É dizer: a limitação jurisprudencial do STF submete as entidades diretamente atingidas por violações jurídicas a um injusto processo de negociação para que os seus pleitos cheguem à Corte. Nesse processo, as referidas entidades perdem a sua autonomia e a possibilidade de expor suas próprias compreensões sobre a Constituição. Além disso, muitas vezes não há legitimados interessados a ingressar com as respectivas ações constitucionais e o quadro de ofensa a direitos permanece.
Por outro lado, não se ignora a existência de outros caminhos aptos a proporcionar a inserção das entidades sociais no controle concentrado de constitucionalidade, como a participação em audiências públicas e o ingresso na ação como amicus curiae. Porém, esses mecanismos de abertura popular da jurisdição constitucional abstrata, embora configurem-se instrumentos benéficos para o processo constitucional, revelam-se insuficientes para a promoção de um efetivo diálogo do STF com a sociedade e para o incremento da legitimidade democrática da Corte.
Destarte, ainda que as entidades sociais se envolvam com mecanismos de participação democrática, o impacto da sua contribuição diminui quando o acesso ao controle abstrato é restringido por filtros jurisprudenciais seletivos. Logo, como a maioria dos processos constitucionais relacionam-se a temas federativos, econômicos e profissionais - devido ao perfil predominante dos legitimados -, a atuação dessas entidades na condição de amicus curiae ou suas eventuais manifestações em audiências públicas não impactam significativamente a qualidade da jurisdição constitucional.
Por outro lado, a implementação prática desses dois instrumentos na jurisdição constitucional brasileira também desperta uma série de críticas, a começar pela inexistência de imposições normativas a determinarem o devido enfrentamento, nos respectivos acórdãos, dos argumentos apresentados nas referidas colaborações. Além disso, em ambos os mecanismos, concedeu-se um poder monocrático excessivo ao Ministro Relator, que é capaz de “impossibilitar, restringir e até mesmo enviesar o debate”. (GODOY, 2017, p. 201).
No que concerne ao amicus curiae, não há qualquer regulamentação para disciplinar a igualdade participativa entre entidades que representam teses contrapostas. Como os critérios para a admissão dessas figuras revestem-se de profunda subjetividade, na prática, o Relator pode inadmitir a manifestação de certas entidades apenas por antever uma divergência de posições sobre a questão examinada. Pior: uma eventual decisão monocrática nesse sentido não é mais passível de recurso, conforme recente alteração jurisprudencial da Suprema Corte[17].
Da mesma forma, a designação de audiências públicas é atribuição privativa do Ministro Relator, que também indicará as pessoas a serem ouvidas.

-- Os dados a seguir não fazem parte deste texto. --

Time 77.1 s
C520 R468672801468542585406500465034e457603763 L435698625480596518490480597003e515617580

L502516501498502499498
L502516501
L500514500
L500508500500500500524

Destaca-se, contudo, a pequena participação dos ministros nas audiências e o escasso engajamento discursivo entre a Corte e os especialistas convocados. Nesse sentido, ao invés de instrumento que promove um efetivo diálogo social e institucional, as audiências públicas têm servido mais como mero mecanismo informativo dos julgadores. (GODOY, 2017).

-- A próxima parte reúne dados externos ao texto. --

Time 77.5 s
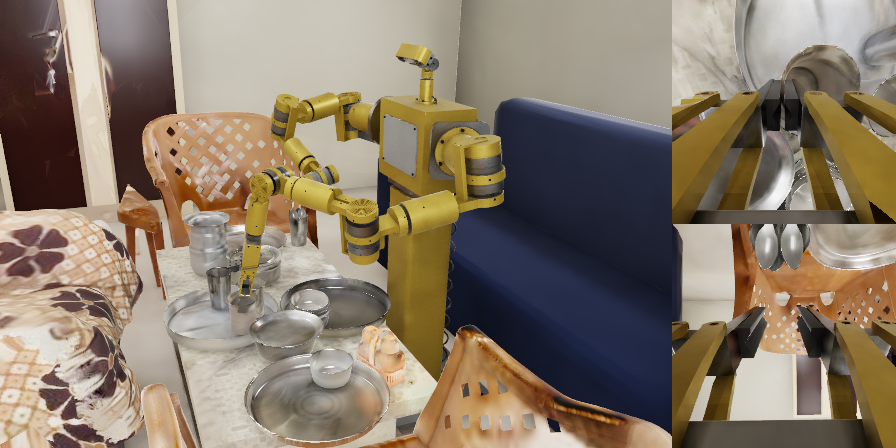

Portanto, apesar dos institutos citados constituírem avanços positivos para o constitucionalismo pátrio, o modo como eles foram estruturados no contexto brasileiro merece reparos, uma vez que os seus atuais arranjos despertam o risco observado por Godoy (2017, p.206):
Se essa participação popular passa a ser utilizada apenas como mais um passo para legitimar formalmente a decisão a ser exarada, perde-se o sentido da abertura dialógica do Supremo Tribunal Federal, esvaziam-se as inovações normativas e transforma-se um desejável diálogo em mera retórica formal de oitiva e participação.

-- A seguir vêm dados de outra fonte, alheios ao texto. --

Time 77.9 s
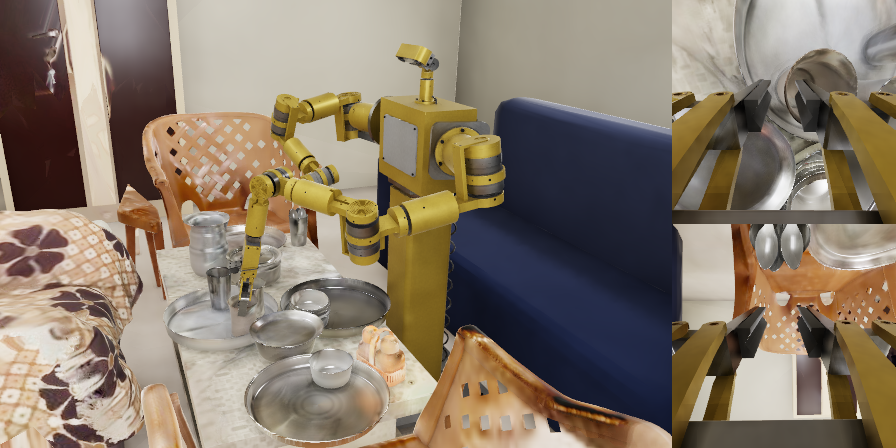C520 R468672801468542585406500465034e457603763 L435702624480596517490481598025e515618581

Sob outra perspectiva, ainda que as deficiências apontadas sejam devidamente corrigidas, a abertura da jurisdição constitucional a novos atores, apenas na fase da colheita de informações, não se afigura suficiente para corrigir as distorções sistêmicas que maculam o controle concentrado de constitucionalidade no STF. Logo, a mudança mais importante e transformadora, no que concerne à legitimidade democrática da jurisdição constitucional, trata-se da eliminação das barreiras de acesso impostas às entidades de classe que não representam interesses econômicos ou profissionais. Conforme preceitua Peter Härbele (1997, p. 13):
No processo de interpretação constitucional estão potencialmente vinculados todos os órgãos estatais, todas as potências públicas, todos os cidadãos e grupos, não sendo possível estabelecer-se um elenco cerrado ou fixado com numerus clausus de intérpretes da Constituição. [...] quem vive a norma acaba por interpretá-la.
Em autênticas democracias, o processo de interpretação constitucional não constitui uma prerrogativa exclusiva dos Tribunais. Nessa medida, o Legislativo e o Executivo também interpretam a Constituição quando realizam o controle político de constitucionalidade e, respectivamente, editam e sancionam leis. O Ministério Público idem, ao “zelar pelo efetivo respeito dos Poderes Públicos e dos serviços de relevância pública” (art. 129, II, CF/88) aos direitos nela assegurados.
Mas o referido processo tampouco se restringe aos órgãos estatais. A Constituição de 1988 concebeu uma série de incentivos para que a sociedade civil possa participar ativamente dos mecanismos de regulação da vida social. No âmbito legiferante, instituiu-se a iniciativa popular, o plebiscito e o referendo. E, no seio da jurisdição constitucional, promoveu-se a abertura democrática do rol de legitimados ativos a provocar o controle concentrado.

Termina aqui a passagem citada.